Ein Super-Recognizer der Bundespolizei identifizierte einen Tatverdächtigen, der einem Reisenden das Mobiltelefon und die Geldbörse gestohlen hatte.

Foto: Depositphotos

Bremen (ost)

Hauptbahnhof Bremen, 10. August 2026 / 18:10 Uhr

Circa zwei Monate nach einem Diebstahl im Hauptbahnhof konnte der Super-Recognizer der Bremer Bundespolizei erfolgreich einen bisher unbekannten Verdächtigen identifizieren. Am frühen Montagabend hatte der verdeckte Ermittler, der über eine ausgezeichnete Fähigkeit zur Gesichtserkennung verfügt, den jungen Mann am Hauptbahnhof gesehen.

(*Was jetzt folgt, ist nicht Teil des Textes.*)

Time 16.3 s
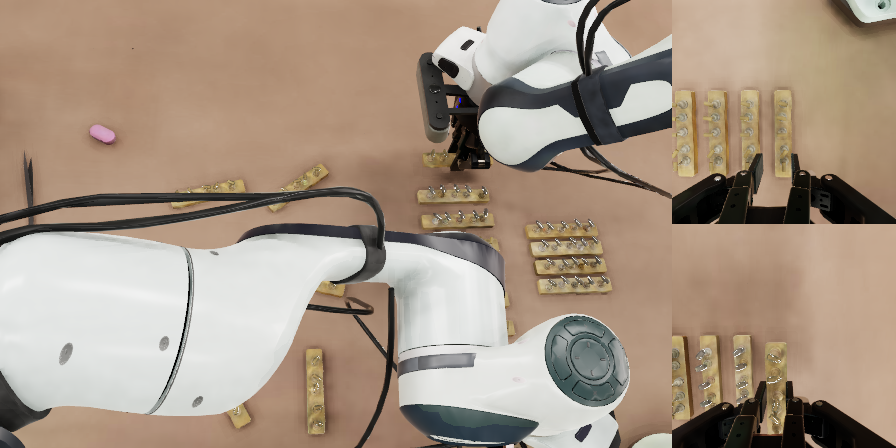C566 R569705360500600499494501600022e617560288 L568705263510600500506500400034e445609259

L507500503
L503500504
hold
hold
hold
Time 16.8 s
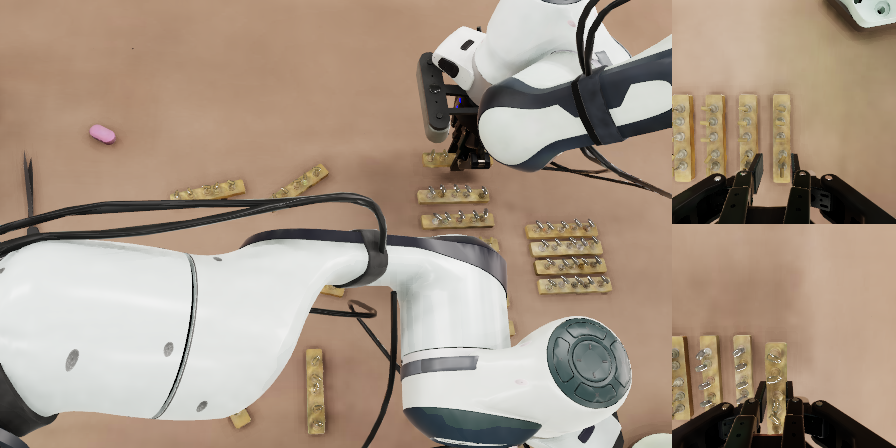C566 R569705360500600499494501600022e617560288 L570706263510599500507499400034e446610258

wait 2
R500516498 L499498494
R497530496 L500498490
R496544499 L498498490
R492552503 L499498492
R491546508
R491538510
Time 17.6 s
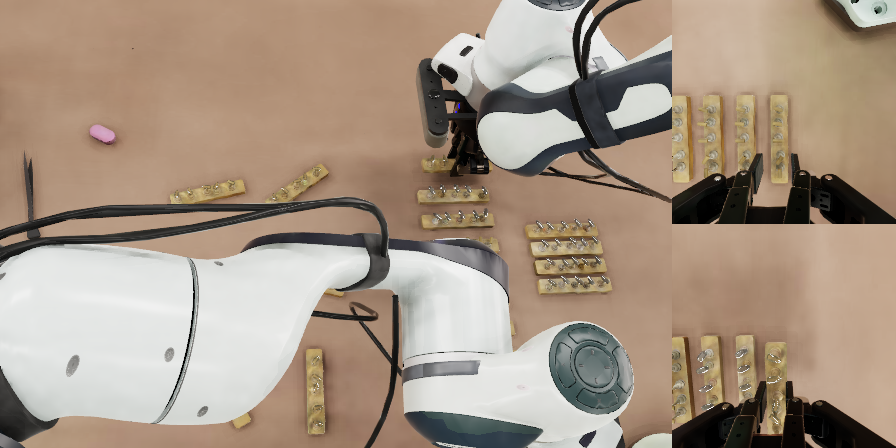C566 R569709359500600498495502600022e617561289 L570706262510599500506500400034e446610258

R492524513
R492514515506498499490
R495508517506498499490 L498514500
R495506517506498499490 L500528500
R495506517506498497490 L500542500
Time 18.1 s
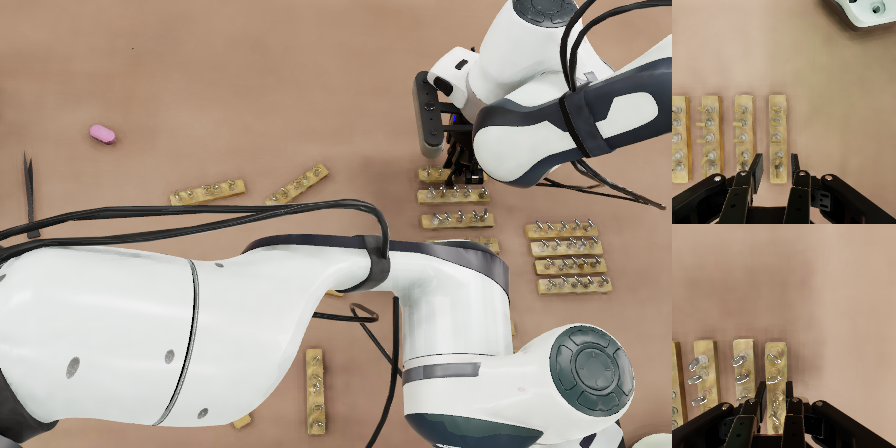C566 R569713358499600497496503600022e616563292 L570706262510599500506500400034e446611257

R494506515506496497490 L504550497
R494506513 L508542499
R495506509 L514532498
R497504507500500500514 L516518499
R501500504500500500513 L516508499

Dem 19-Jährigen wird vorgeworfen, Mitte Juni einem Reisenden aus Essen sein Mobiltelefon und seine Geldbörse gestohlen zu haben. Nachdem das Opfer in den Metronom nach Hamburg gestiegen war, bemerkte es das Fehlen seiner Sachen und erstattete Anzeige bei der Bundespolizei. Die Beamten sicherten sofort die Aufnahmen der Überwachungskameras und konnten einen Verdächtigen identifizieren. Die Fahndung nach dem unbekannten jungen Mann blieb zunächst erfolglos.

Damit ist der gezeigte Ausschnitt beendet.